Max’s voice comes from behind me as I wait at the curb, and I glance over as the tall Italian comes to stand next to me. He’s dressed neatly in a black suit, the glimmer of a silver chain at his neck, his handsome features casual and easy as if there were nothing on his mind this fine night.
Knowing what I do of Max, that’s unlikely to be the case. But he’s excellent at hiding his emotions.
Truthfully, there’s not a man I know who isn’t.
“It is,” I confirm. “I’ve got some business at St. Patrick’s first, though.”
Max smirks. “Off to church? I didn’t think you were a particularly religious man, Liam McGregor.”
“I’m not.” I frown. “It’s Kings’ business.”
“Ah.” He nods, as if it makes more sense to him now. “Makes sense why Father Donahue canceled my meeting with him tonight, then.”
“Sorry about that.” I glance at him, entirely serious. “Trust me, I’d rather you have had your meeting, and I didn’t have to deal with this.”
Max shrugs. “I’ll speak with him when we get back. If anything, Viktor will just owe me yet another favor for helping you.” He gives me a wry grin. “That is, if I’m still welcome on this mission of yours.”
“Of course. I need all the help I can get.” I rub my hand over my mouth as the driver pulls up to the curb. “See you in the morning. At Viktor’s private hangar, bright and early.”
“Will do.” Max lifts a hand as I slide into the car. “Good luck.”
I grin at him with a humor that I don’t feel. “I’m Irish, man. I’ve got all the luck I need already.”
If only I really believed that. As the car begins to wind through the streets towards the cathedral, I don't feel lucky. The woman I want, a woman that I feel I’d started to fall in love with, was sold perhaps half an hour before I could have saved her. Now she’s somewhere in the world, going through god knows what, possibly even beyond my reach. I’m minutes from signing a contract that almost certainly will have far-reaching consequences, no matter whether I keep it or break it.
Except for Niall, I’m alone in the world. My relationships with Luca and Viktor are, at their roots, business relationships—there’s no denying that. We are friends, to an extent, but that doesn’t mean we’ll never be at odds again. There’s a burgeoning friendship with Max, but he has his own demons, his own ghosts that haunt him.
I can’t help but laugh. My enforcer and a defrocked priest are the two men I feel that I can trust most, and aside from that, the one woman I’d like to have at my side I might never be able to reach. Even if I do, there’s no guarantee she’ll want me or that she won’t be so broken that she’s beyond saving.

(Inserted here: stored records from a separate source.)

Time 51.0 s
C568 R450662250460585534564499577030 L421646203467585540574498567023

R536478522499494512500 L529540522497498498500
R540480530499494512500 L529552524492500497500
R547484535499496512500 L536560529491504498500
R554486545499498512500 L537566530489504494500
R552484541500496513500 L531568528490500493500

No, I don’t feel that the fabled luck of the Irish is with me at all, if I’m being honest.
The cathedral is glowing with a dim, low light as I walk into the nave. I see Father Donahue at the foot of the altar, talking quietly with a man who I can tell even from the back is Graham O’Sullivan, if only because Saoirse is next to him. She’s still wearing that same emerald green gown, her skin glowing nearly translucent, and she looks ethereally beautiful, like an angel or a saint.

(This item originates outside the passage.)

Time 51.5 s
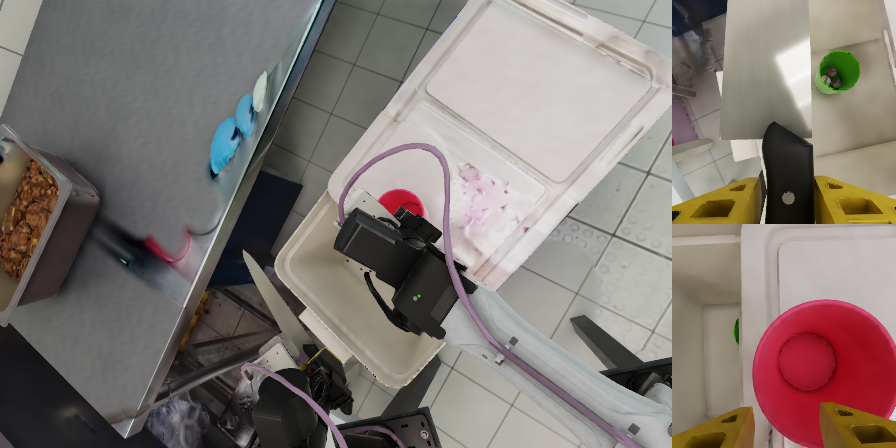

This is the woman you’re supposed to marry.I can hear Niall’s voice as if he were next to me, murmuring in my ear.And you’re going to run halfway across the world for some other lass that you hardly know, who might already have forgotten about you?
I’m basing everything off of one chilly afternoon in a garden, a light in Ana’s eyes when she looked at me that I can’t shake, and those videos that Sofia showed me. I can’t stop thinking about the laughing girl with the dyed dark hair in the bar or the graceful ballerina who had captured my heart in a few seconds of watching her glide across that stage.

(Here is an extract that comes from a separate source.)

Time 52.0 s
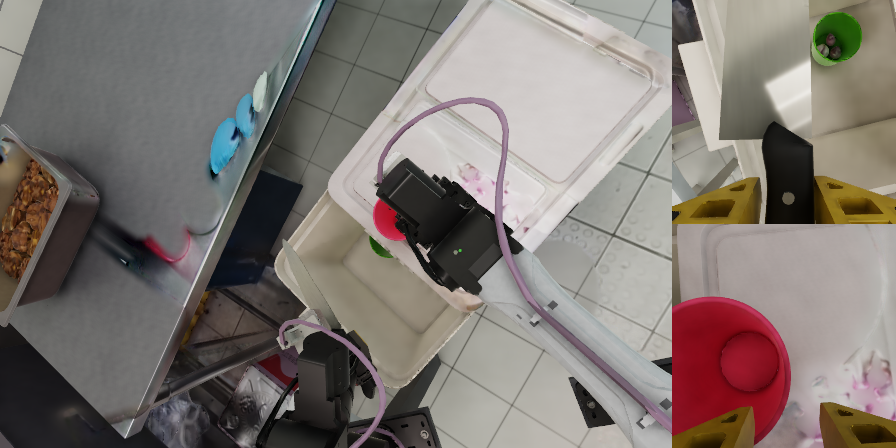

Whoever hurt her in the first place, whoever broke her spirit and put her in that wheelchair, I want to destroy them myself, piece by piece, as brutally as Viktor did to Alexei. And then I want to do the same to whoever is holding her captive now.
It doesn’t matter if he’s being cruel or kind to her; no man who buys another human being is worth anything but the bullet I’d put in his head to send him beneath the dirt where he belongs.
And if what I have to do to secure my position here while I accomplish that is sign this goddamn contract, then that’s what I’ll do.